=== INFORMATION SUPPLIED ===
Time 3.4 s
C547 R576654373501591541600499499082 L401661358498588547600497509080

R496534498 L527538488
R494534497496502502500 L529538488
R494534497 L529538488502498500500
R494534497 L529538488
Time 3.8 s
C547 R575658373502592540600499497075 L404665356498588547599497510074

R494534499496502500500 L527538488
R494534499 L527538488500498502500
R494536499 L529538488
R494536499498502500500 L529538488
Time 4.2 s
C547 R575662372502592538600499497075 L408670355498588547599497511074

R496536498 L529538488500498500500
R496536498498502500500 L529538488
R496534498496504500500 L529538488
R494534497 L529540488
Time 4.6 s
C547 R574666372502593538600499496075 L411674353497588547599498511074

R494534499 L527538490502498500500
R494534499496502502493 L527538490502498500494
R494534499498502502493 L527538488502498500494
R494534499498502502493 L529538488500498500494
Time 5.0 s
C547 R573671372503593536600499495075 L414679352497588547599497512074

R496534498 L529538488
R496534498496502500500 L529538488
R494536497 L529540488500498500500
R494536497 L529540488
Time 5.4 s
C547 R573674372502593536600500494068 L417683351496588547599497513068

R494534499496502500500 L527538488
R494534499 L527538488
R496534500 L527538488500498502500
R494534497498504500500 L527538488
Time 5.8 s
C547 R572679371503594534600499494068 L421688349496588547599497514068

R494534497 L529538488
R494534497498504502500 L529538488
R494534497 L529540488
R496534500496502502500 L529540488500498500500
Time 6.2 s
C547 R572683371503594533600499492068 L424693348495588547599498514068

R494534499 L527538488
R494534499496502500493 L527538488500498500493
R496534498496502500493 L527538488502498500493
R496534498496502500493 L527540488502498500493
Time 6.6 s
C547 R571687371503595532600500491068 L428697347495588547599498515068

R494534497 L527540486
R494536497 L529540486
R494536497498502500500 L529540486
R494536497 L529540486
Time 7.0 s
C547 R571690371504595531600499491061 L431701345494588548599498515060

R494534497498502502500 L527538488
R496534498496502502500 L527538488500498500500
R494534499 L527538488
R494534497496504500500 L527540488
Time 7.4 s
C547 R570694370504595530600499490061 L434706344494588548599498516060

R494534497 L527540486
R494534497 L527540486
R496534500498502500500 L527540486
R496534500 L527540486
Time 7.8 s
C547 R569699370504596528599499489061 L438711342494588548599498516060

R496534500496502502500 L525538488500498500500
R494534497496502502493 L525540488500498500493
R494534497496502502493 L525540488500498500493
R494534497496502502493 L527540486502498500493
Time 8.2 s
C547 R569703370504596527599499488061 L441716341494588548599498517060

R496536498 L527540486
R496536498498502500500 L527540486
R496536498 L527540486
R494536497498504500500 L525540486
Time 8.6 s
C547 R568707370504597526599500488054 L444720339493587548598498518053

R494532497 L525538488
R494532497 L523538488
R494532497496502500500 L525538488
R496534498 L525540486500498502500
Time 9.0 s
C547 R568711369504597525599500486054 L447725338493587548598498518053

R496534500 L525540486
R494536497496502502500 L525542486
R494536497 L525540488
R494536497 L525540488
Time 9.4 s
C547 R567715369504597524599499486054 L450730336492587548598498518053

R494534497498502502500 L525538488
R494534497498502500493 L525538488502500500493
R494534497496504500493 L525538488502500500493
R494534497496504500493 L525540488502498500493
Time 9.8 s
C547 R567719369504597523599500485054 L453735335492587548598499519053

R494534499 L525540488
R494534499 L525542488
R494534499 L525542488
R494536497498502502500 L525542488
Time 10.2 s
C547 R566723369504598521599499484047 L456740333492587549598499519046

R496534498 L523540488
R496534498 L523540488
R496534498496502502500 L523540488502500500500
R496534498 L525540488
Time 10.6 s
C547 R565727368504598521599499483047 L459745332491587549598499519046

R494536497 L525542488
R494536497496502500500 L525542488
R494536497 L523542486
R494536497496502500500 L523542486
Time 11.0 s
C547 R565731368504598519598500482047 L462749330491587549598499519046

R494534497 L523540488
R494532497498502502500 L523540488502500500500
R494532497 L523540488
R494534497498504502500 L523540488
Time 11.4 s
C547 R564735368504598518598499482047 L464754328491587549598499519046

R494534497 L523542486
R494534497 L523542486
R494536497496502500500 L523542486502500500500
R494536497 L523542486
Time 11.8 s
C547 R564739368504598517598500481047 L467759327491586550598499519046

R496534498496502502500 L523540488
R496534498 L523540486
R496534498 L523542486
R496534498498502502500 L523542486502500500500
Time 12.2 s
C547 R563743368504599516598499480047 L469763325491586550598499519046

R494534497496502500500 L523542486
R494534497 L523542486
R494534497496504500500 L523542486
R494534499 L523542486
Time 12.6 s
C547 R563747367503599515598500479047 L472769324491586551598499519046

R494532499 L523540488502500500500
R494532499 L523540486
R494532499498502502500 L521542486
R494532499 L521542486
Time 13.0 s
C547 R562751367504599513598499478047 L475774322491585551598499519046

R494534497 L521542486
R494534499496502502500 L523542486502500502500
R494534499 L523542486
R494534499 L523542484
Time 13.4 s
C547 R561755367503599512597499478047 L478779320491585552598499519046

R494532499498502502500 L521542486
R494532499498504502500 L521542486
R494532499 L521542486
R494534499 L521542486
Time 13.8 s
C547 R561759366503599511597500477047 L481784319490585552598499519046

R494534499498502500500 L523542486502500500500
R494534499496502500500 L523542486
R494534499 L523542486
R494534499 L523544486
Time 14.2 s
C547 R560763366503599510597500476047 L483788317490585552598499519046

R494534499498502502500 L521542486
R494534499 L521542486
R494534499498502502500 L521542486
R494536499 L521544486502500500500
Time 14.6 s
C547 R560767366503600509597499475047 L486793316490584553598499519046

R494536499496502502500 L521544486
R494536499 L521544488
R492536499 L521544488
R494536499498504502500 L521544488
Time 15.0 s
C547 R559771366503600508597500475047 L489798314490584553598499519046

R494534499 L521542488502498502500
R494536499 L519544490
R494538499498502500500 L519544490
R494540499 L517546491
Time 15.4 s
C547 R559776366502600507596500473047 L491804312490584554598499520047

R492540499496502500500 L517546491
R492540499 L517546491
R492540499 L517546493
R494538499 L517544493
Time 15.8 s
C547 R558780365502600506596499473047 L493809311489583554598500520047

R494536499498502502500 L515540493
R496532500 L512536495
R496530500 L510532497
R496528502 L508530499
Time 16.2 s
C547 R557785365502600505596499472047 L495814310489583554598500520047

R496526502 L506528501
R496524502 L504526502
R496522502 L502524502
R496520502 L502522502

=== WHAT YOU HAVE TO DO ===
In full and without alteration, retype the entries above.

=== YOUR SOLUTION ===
Time 3.4 s
C547 R576654373501591541600499499082 L401661358498588547600497509080

R496534498 L527538488
R494534497496502502500 L529538488
R494534497 L529538488502498500500
R494534497 L529538488
Time 3.8 s
C547 R575658373502592540600499497075 L404665356498588547599497510074

R494534499496502500500 L527538488
R494534499 L527538488500498502500
R494536499 L529538488
R494536499498502500500 L529538488
Time 4.2 s
C547 R575662372502592538600499497075 L408670355498588547599497511074

R496536498 L529538488500498500500
R496536498498502500500 L529538488
R496534498496504500500 L529538488
R494534497 L529540488
Time 4.6 s
C547 R574666372502593538600499496075 L411674353497588547599498511074

R494534499 L527538490502498500500
R494534499496502502493 L527538490502498500494
R494534499498502502493 L527538488502498500494
R494534499498502502493 L529538488500498500494
Time 5.0 s
C547 R573671372503593536600499495075 L414679352497588547599497512074

R496534498 L529538488
R496534498496502500500 L529538488
R494536497 L529540488500498500500
R494536497 L529540488
Time 5.4 s
C547 R573674372502593536600500494068 L417683351496588547599497513068

R494534499496502500500 L527538488
R494534499 L527538488
R496534500 L527538488500498502500
R494534497498504500500 L527538488
Time 5.8 s
C547 R572679371503594534600499494068 L421688349496588547599497514068

R494534497 L529538488
R494534497498504502500 L529538488
R494534497 L529540488
R496534500496502502500 L529540488500498500500
Time 6.2 s
C547 R572683371503594533600499492068 L424693348495588547599498514068

R494534499 L527538488
R494534499496502500493 L527538488500498500493
R496534498496502500493 L527538488502498500493
R496534498496502500493 L527540488502498500493
Time 6.6 s
C547 R571687371503595532600500491068 L428697347495588547599498515068

R494534497 L527540486
R494536497 L529540486
R494536497498502500500 L529540486
R494536497 L529540486
Time 7.0 s
C547 R571690371504595531600499491061 L431701345494588548599498515060

R494534497498502502500 L527538488
R496534498496502502500 L527538488500498500500
R494534499 L527538488
R494534497496504500500 L527540488
Time 7.4 s
C547 R570694370504595530600499490061 L434706344494588548599498516060

R494534497 L527540486
R494534497 L527540486
R496534500498502500500 L527540486
R496534500 L527540486
Time 7.8 s
C547 R569699370504596528599499489061 L438711342494588548599498516060

R496534500496502502500 L525538488500498500500
R494534497496502502493 L525540488500498500493
R494534497496502502493 L525540488500498500493
R494534497496502502493 L527540486502498500493
Time 8.2 s
C547 R569703370504596527599499488061 L441716341494588548599498517060

R496536498 L527540486
R496536498498502500500 L527540486
R496536498 L527540486
R494536497498504500500 L525540486
Time 8.6 s
C547 R568707370504597526599500488054 L444720339493587548598498518053

R494532497 L525538488
R494532497 L523538488
R494532497496502500500 L525538488
R496534498 L525540486500498502500
Time 9.0 s
C547 R568711369504597525599500486054 L447725338493587548598498518053

R496534500 L525540486
R494536497496502502500 L525542486
R494536497 L525540488
R494536497 L525540488
Time 9.4 s
C547 R567715369504597524599499486054 L450730336492587548598498518053

R494534497498502502500 L525538488
R494534497498502500493 L525538488502500500493
R494534497496504500493 L525538488502500500493
R494534497496504500493 L525540488502498500493
Time 9.8 s
C547 R567719369504597523599500485054 L453735335492587548598499519053

R494534499 L525540488
R494534499 L525542488
R494534499 L525542488
R494536497498502502500 L525542488
Time 10.2 s
C547 R566723369504598521599499484047 L456740333492587549598499519046

R496534498 L523540488
R496534498 L523540488
R496534498496502502500 L523540488502500500500
R496534498 L525540488
Time 10.6 s
C547 R565727368504598521599499483047 L459745332491587549598499519046

R494536497 L525542488
R494536497496502500500 L525542488
R494536497 L523542486
R494536497496502500500 L523542486
Time 11.0 s
C547 R565731368504598519598500482047 L462749330491587549598499519046

R494534497 L523540488
R494532497498502502500 L523540488502500500500
R494532497 L523540488
R494534497498504502500 L523540488
Time 11.4 s
C547 R564735368504598518598499482047 L464754328491587549598499519046

R494534497 L523542486
R494534497 L523542486
R494536497496502500500 L523542486502500500500
R494536497 L523542486
Time 11.8 s
C547 R564739368504598517598500481047 L467759327491586550598499519046

R496534498496502502500 L523540488
R496534498 L523540486
R496534498 L523542486
R496534498498502502500 L523542486502500500500
Time 12.2 s
C547 R563743368504599516598499480047 L469763325491586550598499519046

R494534497496502500500 L523542486
R494534497 L523542486
R494534497496504500500 L523542486
R494534499 L523542486
Time 12.6 s
C547 R563747367503599515598500479047 L472769324491586551598499519046

R494532499 L523540488502500500500
R494532499 L523540486
R494532499498502502500 L521542486
R494532499 L521542486
Time 13.0 s
C547 R562751367504599513598499478047 L475774322491585551598499519046

R494534497 L521542486
R494534499496502502500 L523542486502500502500
R494534499 L523542486
R494534499 L523542484
Time 13.4 s
C547 R561755367503599512597499478047 L478779320491585552598499519046

R494532499498502502500 L521542486
R494532499498504502500 L521542486
R494532499 L521542486
R494534499 L521542486
Time 13.8 s
C547 R561759366503599511597500477047 L481784319490585552598499519046

R494534499498502500500 L523542486502500500500
R494534499496502500500 L523542486
R494534499 L523542486
R494534499 L523544486
Time 14.2 s
C547 R560763366503599510597500476047 L483788317490585552598499519046

R494534499498502502500 L521542486
R494534499 L521542486
R494534499498502502500 L521542486
R494536499 L521544486502500500500
Time 14.6 s
C547 R560767366503600509597499475047 L486793316490584553598499519046

R494536499496502502500 L521544486
R494536499 L521544488
R492536499 L521544488
R494536499498504502500 L521544488
Time 15.0 s
C547 R559771366503600508597500475047 L489798314490584553598499519046

R494534499 L521542488502498502500
R494536499 L519544490
R494538499498502500500 L519544490
R494540499 L517546491
Time 15.4 s
C547 R559776366502600507596500473047 L491804312490584554598499520047

R492540499496502500500 L517546491
R492540499 L517546491
R492540499 L517546493
R494538499 L517544493
Time 15.8 s
C547 R558780365502600506596499473047 L493809311489583554598500520047

R494536499498502502500 L515540493
R496532500 L512536495
R496530500 L510532497
R496528502 L508530499
Time 16.2 s
C547 R557785365502600505596499472047 L495814310489583554598500520047

R496526502 L506528501
R496524502 L504526502
R496522502 L502524502
R496520502 L502522502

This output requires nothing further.